One tenant token authorizes the call control and the agent leg.

import { Voice } from "@clutchcall/sdk/voice";

const voice = new Voice({ baseUrl: BASE_URL, apiKey: KEY, orgId: ORG });

Originate with the agent inline

Passing agent to originate bridges the model when the callee answers — no second round-trip.

const call = await voice.calls.originate({
  to:      "+15551234567",
  from:    "+15558675309",
  trunkId: "trunk_main",
  agent: {
    mode:          "speech_to_speech",
    modelCodec:    "pcm16",       // model ingests/emits raw PCM16
    inputRateHz:   16000,
    outputRateHz:  24000,
    turnDetection: {
      responseMinSpeechMs: 600,   // drop backchannels
      silenceThresholdMs:  500,   // end-of-turn after 500ms silence
      bargeConfirmMs:      300,   // hold-and-confirm barge-in
    },
  },
});

Follow the call to completion

The model drives the conversation; you just watch status.

call.onStatus((s) => {
  console.log("status:", s);
  if (s === "completed" || s === "failed" || s === "no_answer") {
    console.log("call ended:", s);
  }
});

That’s the whole app. The PSTN leg is µ-law; ClutchCall transcodes to PCM16 for the model and back, resampling 8 kHz ↔ 16/24 kHz at the bridge. The caller hears the agent’s first words within tens of milliseconds of finishing their own sentence, because the model heard the utterance as it streamed.
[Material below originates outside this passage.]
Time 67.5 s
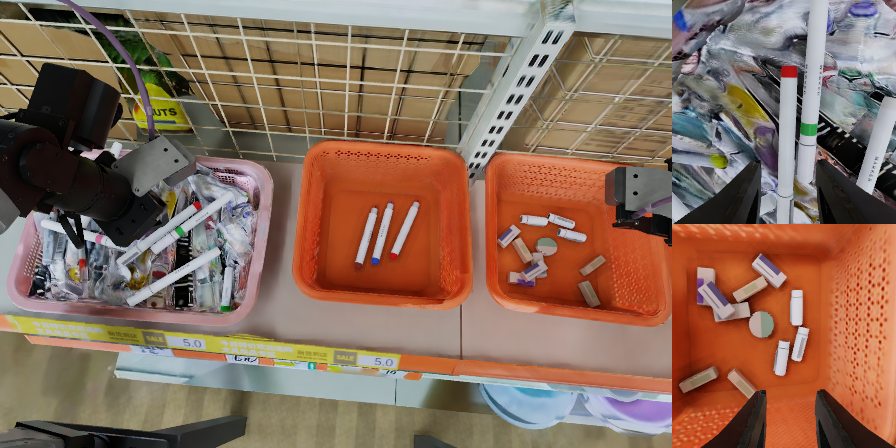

Recipe 2 — A barge-in profile tuned per transport

Barge-in behavior that feels great on a browser leg (snappy, cut-on-first-frame) self-triggers on a raw PSTN leg (the agent reads its own echo as the caller speaking). Pick the turn-detection profile from the leg type at attach time.

import { Voice } from "@clutchcall/sdk/voice";

const voice = new Voice({ baseUrl: BASE_URL, apiKey: KEY, orgId: ORG });

// Two profiles: one for echo-cancelled legs, one for raw audio.
const profiles = {
  browser: {            // client-side AEC: cut instantly, low guard
    bargeConfirmMs: 0,
    ttsGuardMs:     150,
    responseMinSpeechMs: 500,
  },
  pstn: {               // no AEC: confirm before cutting, high guard
    bargeConfirmMs: 350,
    ttsGuardMs:     400,
    responseMinSpeechMs: 700,
  },
} as const;

async function attachAgent(callSid: string, leg: "browser" | "pstn") {
  await voice.agents.attach(callSid, {
    mode:          "speech_to_speech",
    modelCodec:    leg === "browser" ? "opus" : "pcm16",
    turnDetection: profiles[leg],
  });
}

The two settings that flip with the transport are bargeConfirmMs (how long speech must be sustained before the agent is cancelled) and ttsGuardMs (how long the mic gate stays raised after the agent emits audio). On a no-AEC leg, raise both so the agent’s own voice can’t trigger barge-in; on an AEC leg, drop both for a snappy interrupt.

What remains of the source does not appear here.